I’m plotting…lunch. I made such a haul on Saturday at the Ferry Plaza even though I confined myself to soft foods owing to a recent dental nightmare.
Yesterday, I breakfasted on fresh anchovies, which I’d never cooked and only rarely even seen. The night before, I consulted Peterson’sFish and ShellfishJoy of Cooking of seafood cookbooks) and Cronin, Harlow, and Johnson’s California Seafood Cookbook, both of which said first choice was to grill them. Oh puhleez. Both grudgingly admitted that they could be floured and sautéed.

Unfortunately, they were “round,” which may be my favorite euphemism. So the pleasure of eating them was preceded by the tedium of cleaning many small disgusting things. However, with practice, I found that if I just ripped the head off, most of the innards were pulled out with it, especially if I pre-slit the belly. I got a skillet hot with a little oil in it, shook the anchovies with flour and salt and pepper, and dumped ’em in. Then just turned them over a couple of times, pitched them out onto a plate, and ate. They were very good. Then I was stuck with this skillet with a little anchovy flavored oil in it, so I sliced up this real tired potato and sautéed it, a treat I haven’t had in ages.

For a breakfast dessert I had strawberries. On Saturday I had happened to glance at some strawberries at a vendor I don’t normally use whose name I can’t remember and thought, “Migod! Those look like they might be Chandlers.” So I asked.
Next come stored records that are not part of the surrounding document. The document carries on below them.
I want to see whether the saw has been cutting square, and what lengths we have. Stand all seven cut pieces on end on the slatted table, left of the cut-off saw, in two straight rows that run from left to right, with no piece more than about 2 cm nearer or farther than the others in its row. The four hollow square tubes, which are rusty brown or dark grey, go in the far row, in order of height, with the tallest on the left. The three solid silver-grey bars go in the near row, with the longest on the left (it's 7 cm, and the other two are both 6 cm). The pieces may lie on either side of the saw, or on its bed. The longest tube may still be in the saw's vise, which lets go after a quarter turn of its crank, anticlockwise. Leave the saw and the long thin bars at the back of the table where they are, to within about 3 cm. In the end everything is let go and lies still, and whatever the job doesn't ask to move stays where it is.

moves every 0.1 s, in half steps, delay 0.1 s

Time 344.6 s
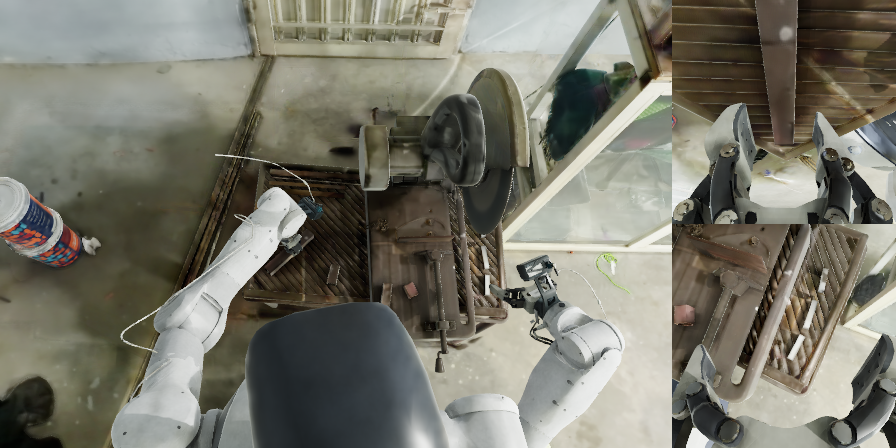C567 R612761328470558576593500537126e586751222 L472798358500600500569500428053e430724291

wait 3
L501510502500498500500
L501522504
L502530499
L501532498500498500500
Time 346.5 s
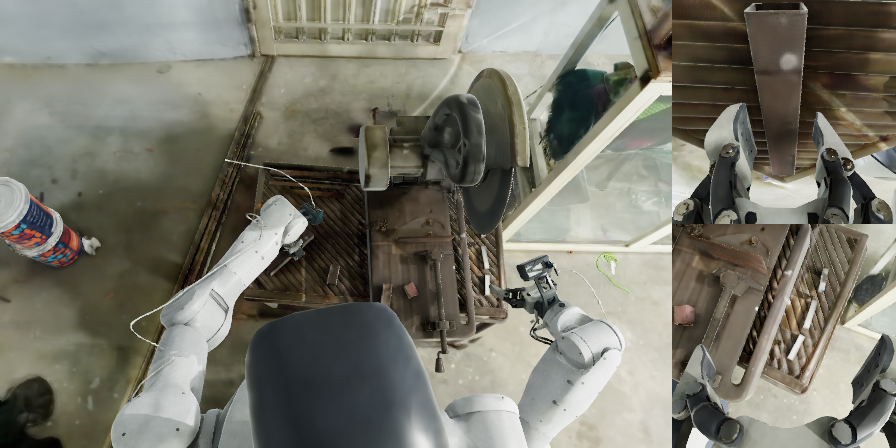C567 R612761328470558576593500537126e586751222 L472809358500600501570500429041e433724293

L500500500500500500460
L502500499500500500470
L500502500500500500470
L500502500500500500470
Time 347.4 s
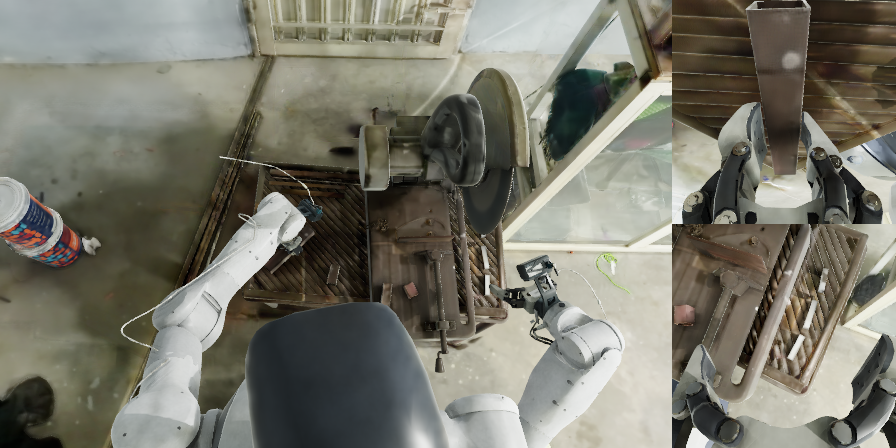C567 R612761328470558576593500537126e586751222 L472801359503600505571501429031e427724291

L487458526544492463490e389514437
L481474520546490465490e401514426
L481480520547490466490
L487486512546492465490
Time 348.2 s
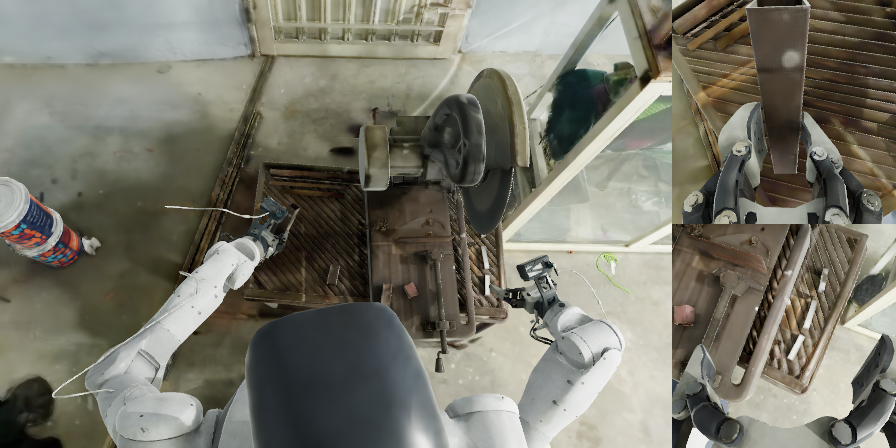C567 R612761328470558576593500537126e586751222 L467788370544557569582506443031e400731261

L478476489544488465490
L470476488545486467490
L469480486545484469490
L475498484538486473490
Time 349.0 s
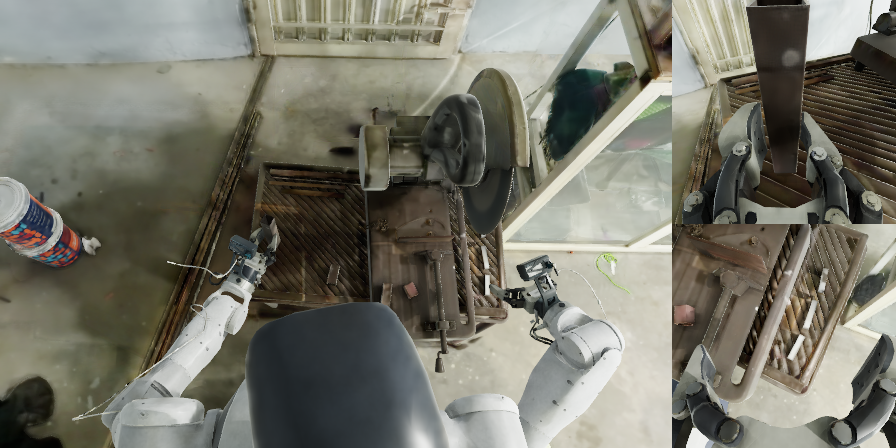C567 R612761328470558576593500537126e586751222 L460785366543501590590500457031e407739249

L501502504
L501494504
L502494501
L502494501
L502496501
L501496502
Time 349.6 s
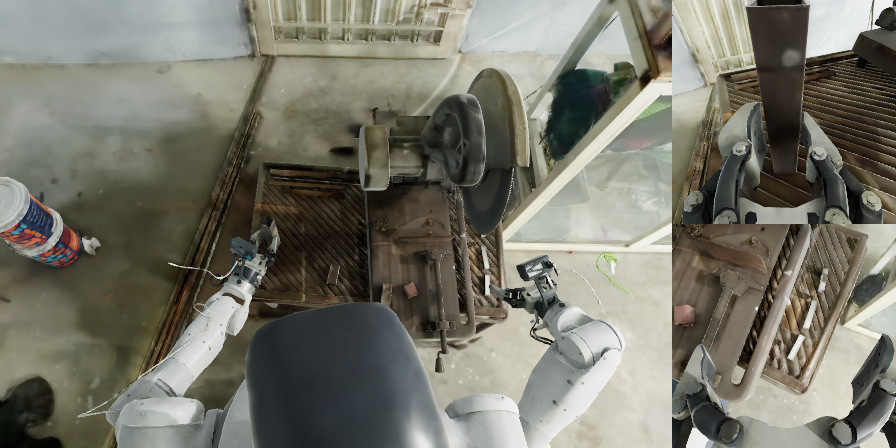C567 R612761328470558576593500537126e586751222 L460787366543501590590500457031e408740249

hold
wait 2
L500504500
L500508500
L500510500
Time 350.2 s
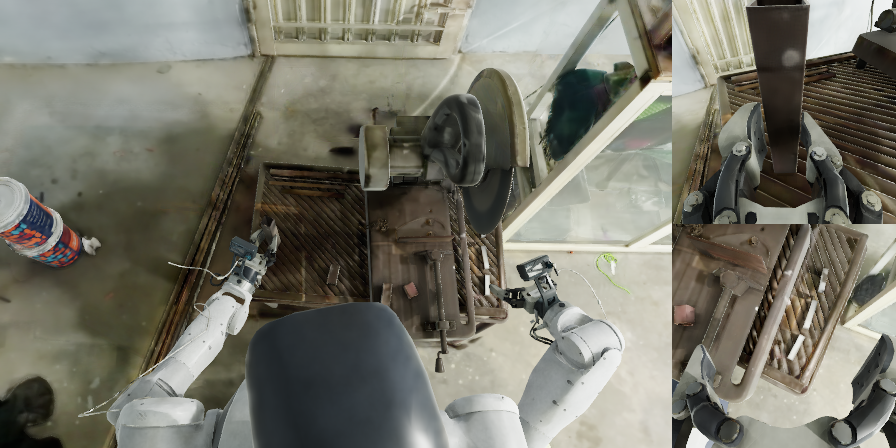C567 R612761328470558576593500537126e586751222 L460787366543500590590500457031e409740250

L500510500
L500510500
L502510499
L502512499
They were. And even though I’d already bought a basket of the currently popular mutants from Sr. Yerena, I also bought a basket of the Chandlers. After I had eaten the potatoes, I sampled one. Then I ate the entire box without stopping. I had forgot how good they are. If you don’t know Chandlers, they look more “pointy” because the ratio of length to diameter is greater than the ones more commonly grown now. More importantly, they’re a lot smaller. Watch for them.

For lunch/dinner I had a chowder made with fresh scallops that was mostly scallops, potatoes (the rest of the tired ones), and cream sauce. Oh, that’s such a fine dish.
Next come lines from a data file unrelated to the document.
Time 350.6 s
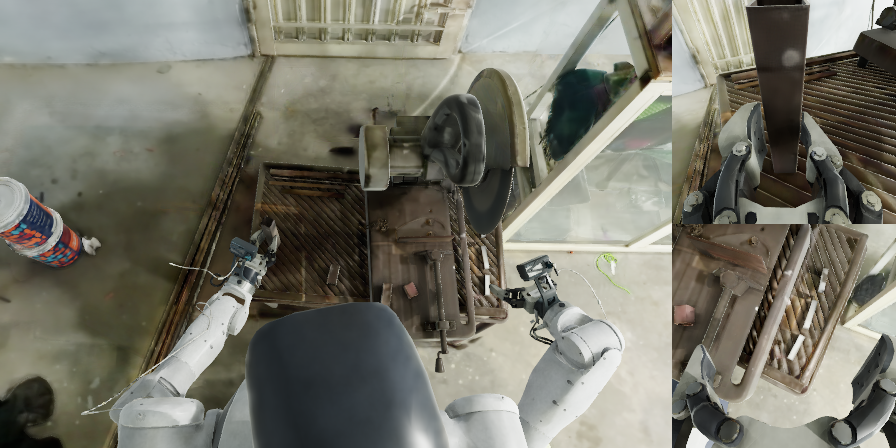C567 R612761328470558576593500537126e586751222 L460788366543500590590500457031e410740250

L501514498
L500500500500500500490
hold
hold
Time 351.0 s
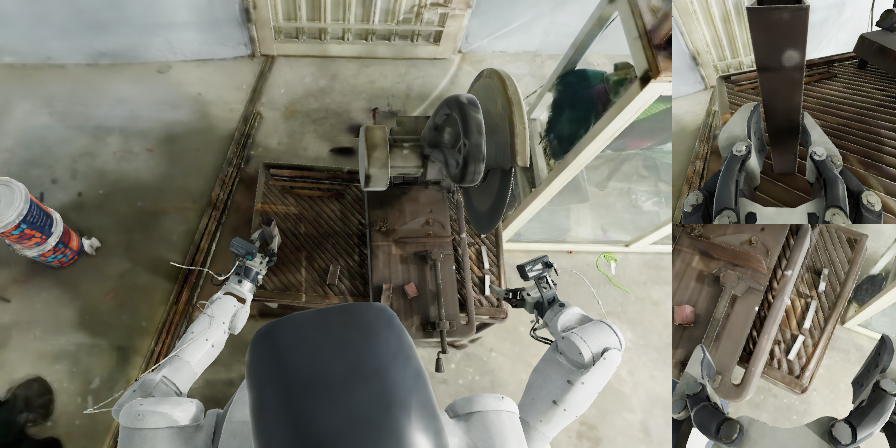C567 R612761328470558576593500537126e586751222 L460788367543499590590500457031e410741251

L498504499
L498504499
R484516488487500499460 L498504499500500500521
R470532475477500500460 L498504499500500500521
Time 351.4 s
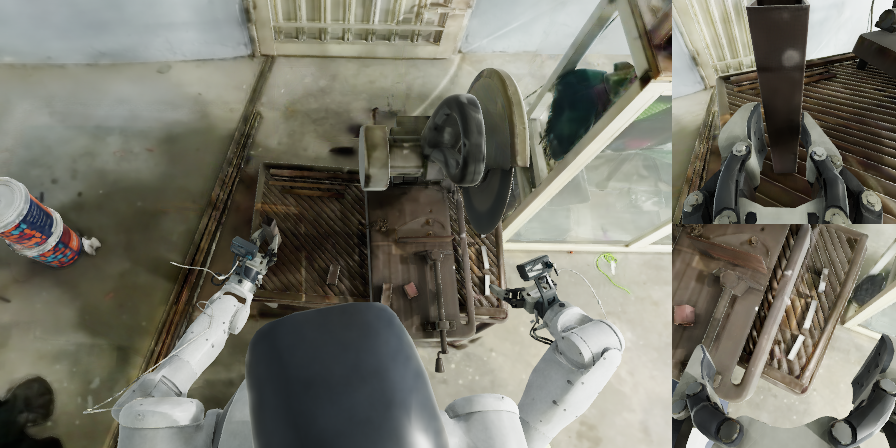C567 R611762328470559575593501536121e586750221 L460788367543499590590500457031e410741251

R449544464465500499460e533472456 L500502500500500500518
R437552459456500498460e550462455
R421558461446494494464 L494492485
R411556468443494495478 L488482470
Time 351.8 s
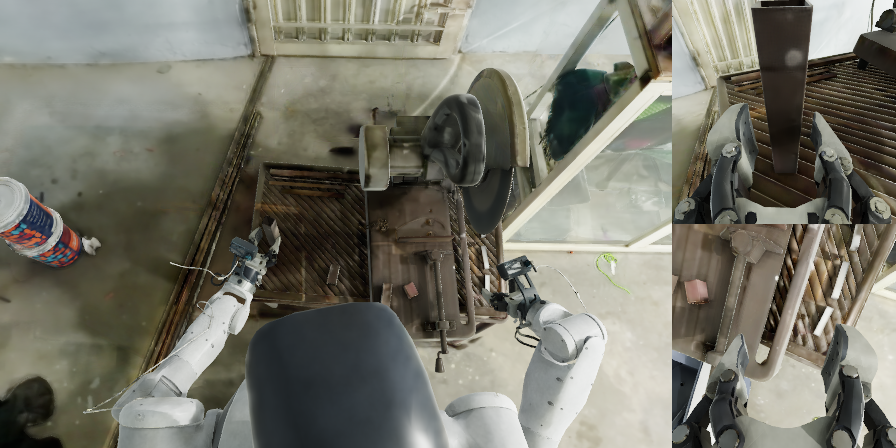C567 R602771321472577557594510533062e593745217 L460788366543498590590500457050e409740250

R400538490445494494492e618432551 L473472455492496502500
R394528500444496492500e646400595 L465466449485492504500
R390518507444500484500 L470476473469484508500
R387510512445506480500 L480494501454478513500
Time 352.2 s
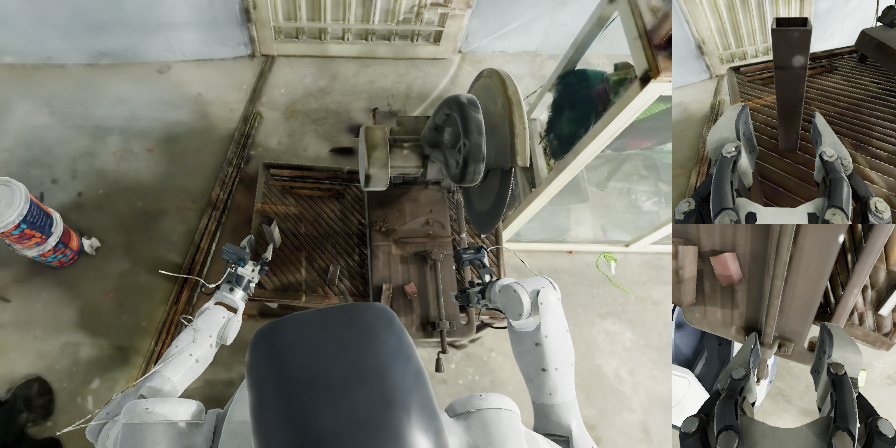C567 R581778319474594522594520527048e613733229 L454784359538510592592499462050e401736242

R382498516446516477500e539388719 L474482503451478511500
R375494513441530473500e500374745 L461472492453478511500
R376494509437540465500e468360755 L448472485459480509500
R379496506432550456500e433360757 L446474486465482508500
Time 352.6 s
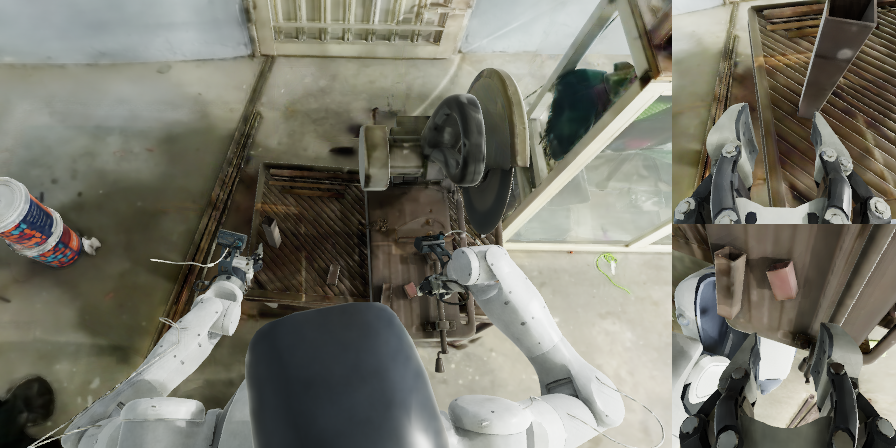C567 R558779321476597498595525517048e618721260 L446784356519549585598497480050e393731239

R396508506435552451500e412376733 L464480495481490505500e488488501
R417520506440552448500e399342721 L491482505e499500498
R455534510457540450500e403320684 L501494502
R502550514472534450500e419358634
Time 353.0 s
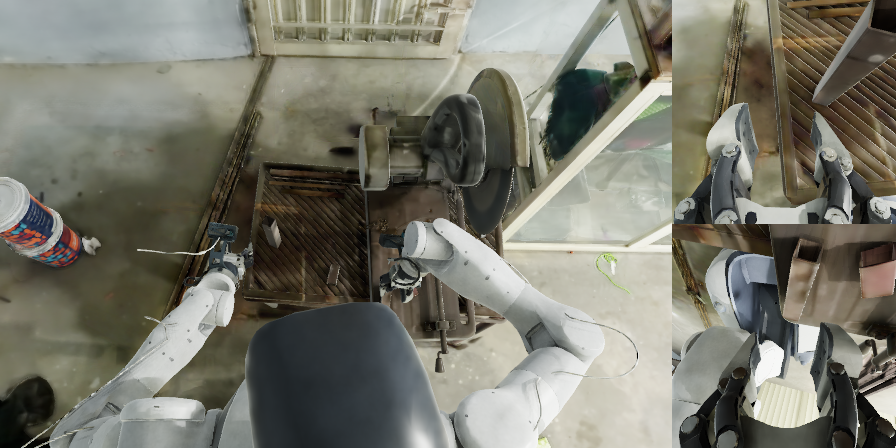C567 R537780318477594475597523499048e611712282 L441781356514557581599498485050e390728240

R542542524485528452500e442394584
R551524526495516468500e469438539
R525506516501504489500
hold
Tomorrow, continuing to eat in order of imminent spoilage, I will have for brunch a medley of pheasant sausage, avocado, and hothouse Early Girls that are so close to real summer tomatoes that you can hardly tell the difference…especially if you haven’t had a real summer tomato since last fall.
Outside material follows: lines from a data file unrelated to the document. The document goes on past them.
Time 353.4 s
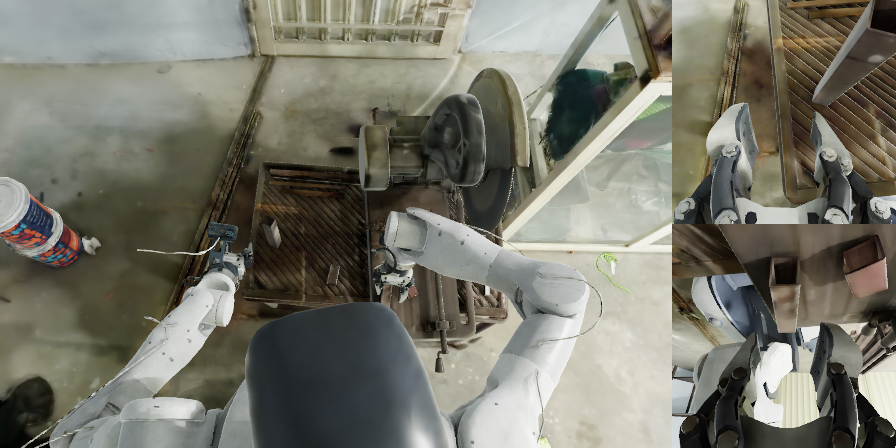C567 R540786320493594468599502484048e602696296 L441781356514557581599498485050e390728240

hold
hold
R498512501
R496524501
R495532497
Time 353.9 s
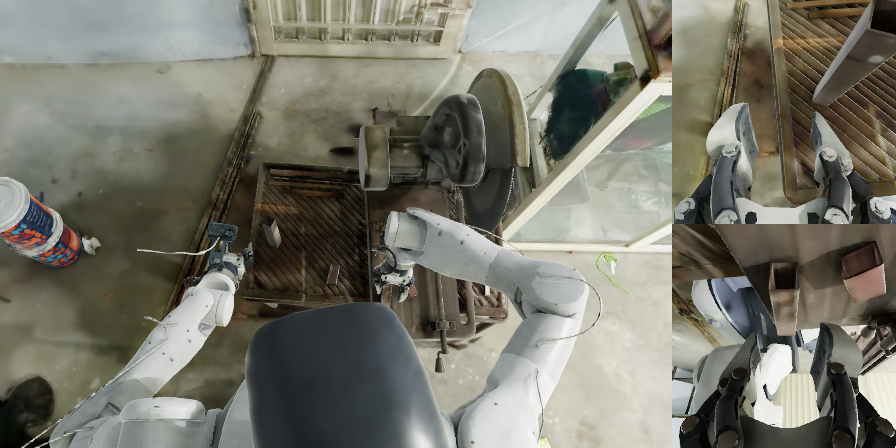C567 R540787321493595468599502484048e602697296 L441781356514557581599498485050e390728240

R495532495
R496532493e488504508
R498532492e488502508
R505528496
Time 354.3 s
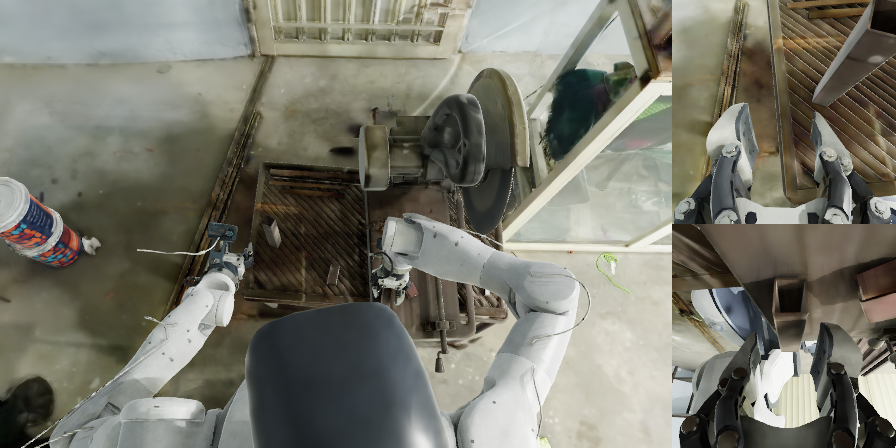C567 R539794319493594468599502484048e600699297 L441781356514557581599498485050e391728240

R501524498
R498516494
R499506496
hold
For supper, there will be a dish I concocted last week in the full throes of dental pain: “Petits Pois ®Frito.” Take a bag of what we used to call “English peas” that the Mouas have shelled out for you, cook with onion to the overdone and mushy stage, pour a piping hot cup or two into a bowl containing a handful of Original Fritos. Let set for a moment, and gum it all down. You need none of your dental prostheses for this dish, and yet it’s a rich combination of deliciousness and balanced proteins.